11. A tool having at least one handle comprising:

a first handle portion having:

a base disposed proximate a first end of said first handle portion;

a first, second, and at least a third support extending outward from said base such that said first and said second supports extend outward further than said third support;

a first and a second aperture disposed proximate a distal end of said first and said second supports, respectively;

a cavity disposed within said base having at least one opening disposed between said first, said second, and said third supports; and

a biased tab disposed within said cavity such that at least a portion of said biased tab extends through said opening in said cavity when said tool is not in an intermediary position;

a second handle portion having:

a third aperture disposed a spaced distance from a first end of said second handle portion;

a notch region disposed proximate said first end of said second handle portion; and

at least one bevel region disposed proximate said first end of said second handle portion beneath said notch region; and

a pivot adapted to be disposed through said first, said second, and said apertures whereby as said handle is extended from a collapsed position into an extended position, said bevel region at least partially depresses said biased tab within said cavity and whereby when said handle is in said extended position, said bevel region releases said biased tab and said biased tab is biased out of said cavity through said opening in said cavity and engages said notch region such that said first end of said second handle portion is disposed between said biased tab and said first, said second, and said third supports to form a rigid structure.
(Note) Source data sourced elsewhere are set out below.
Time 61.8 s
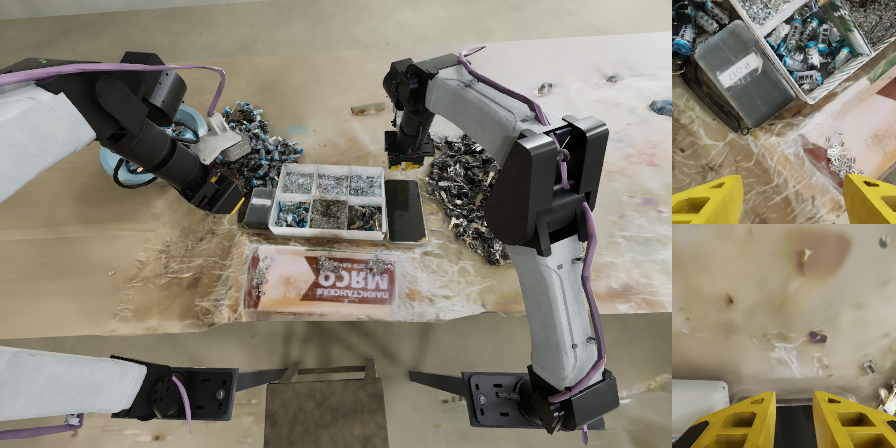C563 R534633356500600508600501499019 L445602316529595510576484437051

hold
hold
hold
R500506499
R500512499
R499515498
12. The tool as claimed in claim 11 wherein said biased tab includes a spring.

13. The tool as claimed in claim 11 wherein said biased tab moves substantially parallel to a longitudinal axis of said first handle portion.

14. The tool as claimed in claim 11 wherein said tab includes a lanyard.

15. The tool as claimed in claim 11 wherein said notch region includes an open top.

16. The tool as claimed in claim 11 wherein said notch region includes a groove or channel.

17. The tool as claimed in claim 11 wherein said tool is a pry bar.

18. The tool as claimed in claim 11 wherein said tool is a hammer.

19. The tool as claimed in claim 11 wherein said tool is a shovel.

20. The tool as claimed in claim 11 wherein said pivot includes a pin having a first and a second head.